The grass needs to be cut...so my mind focuses on getting out the mower, making sure it has gas, cleaning it off a bit, and actually cutting the grass.  The grass was too high before I cut it, and now it is just right.  I've spent effort and gotten a result.

Time to trim the trees...the dwarf plum in the front needs a bit of shaping, so I break out the tools and get to work.  It looks really nice afterward.  Making sure that the old maple in the back is free from dead branches that might fall onto the garage.  Time to get out the pole saw.

I could go on with about four more examples, but they all revolve around the same story, namely that for whatever combination of reasons, being outside and working in the yard gives me the ability to (figuratively & temporarily) move from Times Square to a quiet meadow.  There's a certain clarity to the yard that I don't get at, for example, work...the goals are easy to understand, there are no ulterior motives and the results are easy to see.  There's also certain predictability to the yard; for example, the lilac's bloom in late April/early May.

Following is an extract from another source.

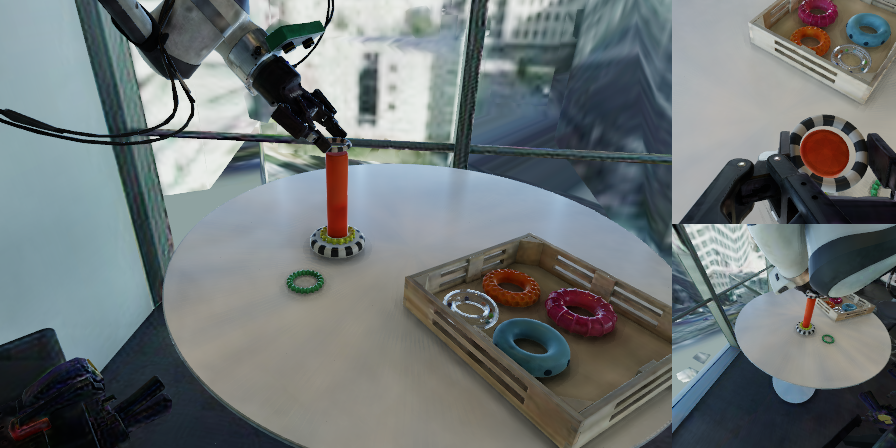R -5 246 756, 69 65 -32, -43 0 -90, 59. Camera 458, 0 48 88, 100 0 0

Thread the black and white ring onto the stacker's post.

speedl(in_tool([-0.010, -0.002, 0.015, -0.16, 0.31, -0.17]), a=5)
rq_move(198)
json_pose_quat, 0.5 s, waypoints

This is not just about immediate gratification by the way.  In the yard this year I am hoping for two fully blooming honeysuckle plants (which I spent countless hours on last year planting, trimming, and fertilizing).  I also have plans to remove a rather ratty-looking ground cover plant in the front, but the replacement is still under consideration.   Maybe put in a light pole and clematis?

I'm sure this kind of thing is not unique to me, and perhaps we all need times and places where we can be free from the noise.  Mine just happens to be the yard.  For others, maybe it's sailing.